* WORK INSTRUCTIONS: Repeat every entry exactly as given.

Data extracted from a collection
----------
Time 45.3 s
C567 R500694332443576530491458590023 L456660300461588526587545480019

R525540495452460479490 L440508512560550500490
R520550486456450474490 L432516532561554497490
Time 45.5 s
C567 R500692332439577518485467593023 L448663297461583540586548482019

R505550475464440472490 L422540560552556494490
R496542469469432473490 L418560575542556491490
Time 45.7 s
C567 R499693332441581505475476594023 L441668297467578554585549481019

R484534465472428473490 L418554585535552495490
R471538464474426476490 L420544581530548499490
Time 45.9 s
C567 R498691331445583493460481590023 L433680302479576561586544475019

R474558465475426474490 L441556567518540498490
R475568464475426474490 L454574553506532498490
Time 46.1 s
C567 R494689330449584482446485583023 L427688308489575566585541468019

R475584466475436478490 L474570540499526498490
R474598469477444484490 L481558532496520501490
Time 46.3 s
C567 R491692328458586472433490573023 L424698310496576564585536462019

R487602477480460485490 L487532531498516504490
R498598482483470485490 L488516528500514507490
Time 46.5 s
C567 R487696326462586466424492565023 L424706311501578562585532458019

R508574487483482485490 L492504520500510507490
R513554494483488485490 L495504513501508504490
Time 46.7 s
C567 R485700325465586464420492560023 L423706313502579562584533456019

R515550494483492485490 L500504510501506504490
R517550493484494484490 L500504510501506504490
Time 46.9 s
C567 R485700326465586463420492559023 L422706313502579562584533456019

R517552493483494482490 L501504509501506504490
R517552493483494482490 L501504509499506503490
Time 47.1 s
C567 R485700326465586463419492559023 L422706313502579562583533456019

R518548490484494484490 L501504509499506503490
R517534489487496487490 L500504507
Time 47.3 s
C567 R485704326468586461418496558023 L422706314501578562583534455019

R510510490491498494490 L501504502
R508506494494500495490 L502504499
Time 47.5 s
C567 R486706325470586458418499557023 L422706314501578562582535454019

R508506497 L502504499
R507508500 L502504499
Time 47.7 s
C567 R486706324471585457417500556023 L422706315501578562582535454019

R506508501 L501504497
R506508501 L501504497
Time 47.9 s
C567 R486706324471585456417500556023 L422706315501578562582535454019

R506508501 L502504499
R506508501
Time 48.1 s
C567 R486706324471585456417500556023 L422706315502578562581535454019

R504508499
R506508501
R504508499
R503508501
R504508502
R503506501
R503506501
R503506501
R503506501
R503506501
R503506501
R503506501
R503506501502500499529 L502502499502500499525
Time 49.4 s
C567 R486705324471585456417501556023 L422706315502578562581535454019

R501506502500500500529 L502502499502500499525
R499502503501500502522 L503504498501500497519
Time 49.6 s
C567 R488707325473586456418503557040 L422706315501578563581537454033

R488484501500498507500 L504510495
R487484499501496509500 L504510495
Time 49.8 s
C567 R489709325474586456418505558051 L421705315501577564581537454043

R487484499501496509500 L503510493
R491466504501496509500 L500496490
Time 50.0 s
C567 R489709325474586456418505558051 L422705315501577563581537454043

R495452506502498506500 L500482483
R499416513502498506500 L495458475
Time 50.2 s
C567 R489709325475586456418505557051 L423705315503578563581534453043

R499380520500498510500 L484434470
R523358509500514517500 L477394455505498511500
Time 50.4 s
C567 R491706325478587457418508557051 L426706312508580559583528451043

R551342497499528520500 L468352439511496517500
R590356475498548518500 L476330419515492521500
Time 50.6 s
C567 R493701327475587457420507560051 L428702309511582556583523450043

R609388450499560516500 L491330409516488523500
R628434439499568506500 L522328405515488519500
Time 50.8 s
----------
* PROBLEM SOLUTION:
Time 45.3 s
C567 R500694332443576530491458590023 L456660300461588526587545480019

R525540495452460479490 L440508512560550500490
R520550486456450474490 L432516532561554497490
Time 45.5 s
C567 R500692332439577518485467593023 L448663297461583540586548482019

R505550475464440472490 L422540560552556494490
R496542469469432473490 L418560575542556491490
Time 45.7 s
C567 R499693332441581505475476594023 L441668297467578554585549481019

R484534465472428473490 L418554585535552495490
R471538464474426476490 L420544581530548499490
Time 45.9 s
C567 R498691331445583493460481590023 L433680302479576561586544475019

R474558465475426474490 L441556567518540498490
R475568464475426474490 L454574553506532498490
Time 46.1 s
C567 R494689330449584482446485583023 L427688308489575566585541468019

R475584466475436478490 L474570540499526498490
R474598469477444484490 L481558532496520501490
Time 46.3 s
C567 R491692328458586472433490573023 L424698310496576564585536462019

R487602477480460485490 L487532531498516504490
R498598482483470485490 L488516528500514507490
Time 46.5 s
C567 R487696326462586466424492565023 L424706311501578562585532458019

R508574487483482485490 L492504520500510507490
R513554494483488485490 L495504513501508504490
Time 46.7 s
C567 R485700325465586464420492560023 L423706313502579562584533456019

R515550494483492485490 L500504510501506504490
R517550493484494484490 L500504510501506504490
Time 46.9 s
C567 R485700326465586463420492559023 L422706313502579562584533456019

R517552493483494482490 L501504509501506504490
R517552493483494482490 L501504509499506503490
Time 47.1 s
C567 R485700326465586463419492559023 L422706313502579562583533456019

R518548490484494484490 L501504509499506503490
R517534489487496487490 L500504507
Time 47.3 s
C567 R485704326468586461418496558023 L422706314501578562583534455019

R510510490491498494490 L501504502
R508506494494500495490 L502504499
Time 47.5 s
C567 R486706325470586458418499557023 L422706314501578562582535454019

R508506497 L502504499
R507508500 L502504499
Time 47.7 s
C567 R486706324471585457417500556023 L422706315501578562582535454019

R506508501 L501504497
R506508501 L501504497
Time 47.9 s
C567 R486706324471585456417500556023 L422706315501578562582535454019

R506508501 L502504499
R506508501
Time 48.1 s
C567 R486706324471585456417500556023 L422706315502578562581535454019

R504508499
R506508501
R504508499
R503508501
R504508502
R503506501
R503506501
R503506501
R503506501
R503506501
R503506501
R503506501
R503506501502500499529 L502502499502500499525
Time 49.4 s
C567 R486705324471585456417501556023 L422706315502578562581535454019

R501506502500500500529 L502502499502500499525
R499502503501500502522 L503504498501500497519
Time 49.6 s
C567 R488707325473586456418503557040 L422706315501578563581537454033

R488484501500498507500 L504510495
R487484499501496509500 L504510495
Time 49.8 s
C567 R489709325474586456418505558051 L421705315501577564581537454043

R487484499501496509500 L503510493
R491466504501496509500 L500496490
Time 50.0 s
C567 R489709325474586456418505558051 L422705315501577563581537454043

R495452506502498506500 L500482483
R499416513502498506500 L495458475
Time 50.2 s
C567 R489709325475586456418505557051 L423705315503578563581534453043

R499380520500498510500 L484434470
R523358509500514517500 L477394455505498511500
Time 50.4 s
C567 R491706325478587457418508557051 L426706312508580559583528451043

R551342497499528520500 L468352439511496517500
R590356475498548518500 L476330419515492521500
Time 50.6 s
C567 R493701327475587457420507560051 L428702309511582556583523450043

R609388450499560516500 L491330409516488523500
R628434439499568506500 L522328405515488519500
Time 50.8 s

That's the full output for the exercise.